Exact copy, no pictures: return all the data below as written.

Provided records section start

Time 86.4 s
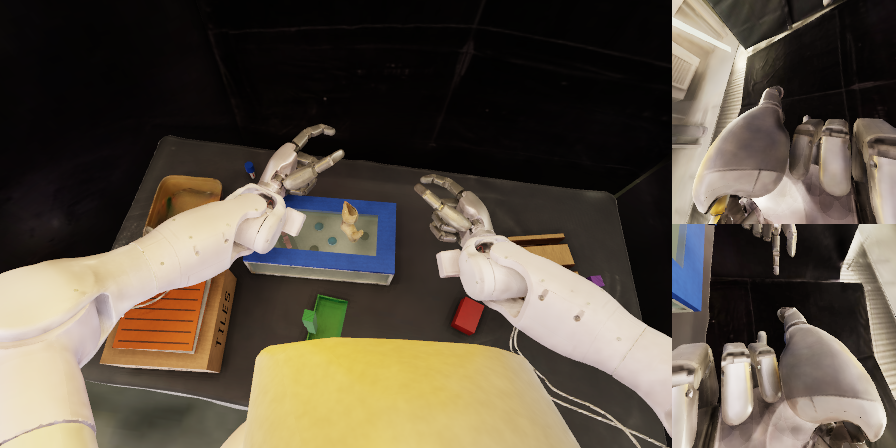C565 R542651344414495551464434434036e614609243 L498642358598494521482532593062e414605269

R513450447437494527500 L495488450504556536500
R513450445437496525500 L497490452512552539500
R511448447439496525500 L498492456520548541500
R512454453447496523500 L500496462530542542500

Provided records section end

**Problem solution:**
Time 86.4 s
C565 R542651344414495551464434434036e614609243 L498642358598494521482532593062e414605269

R513450447437494527500 L495488450504556536500
R513450445437496525500 L497490452512552539500
R511448447439496525500 L498492456520548541500
R512454453447496523500 L500496462530542542500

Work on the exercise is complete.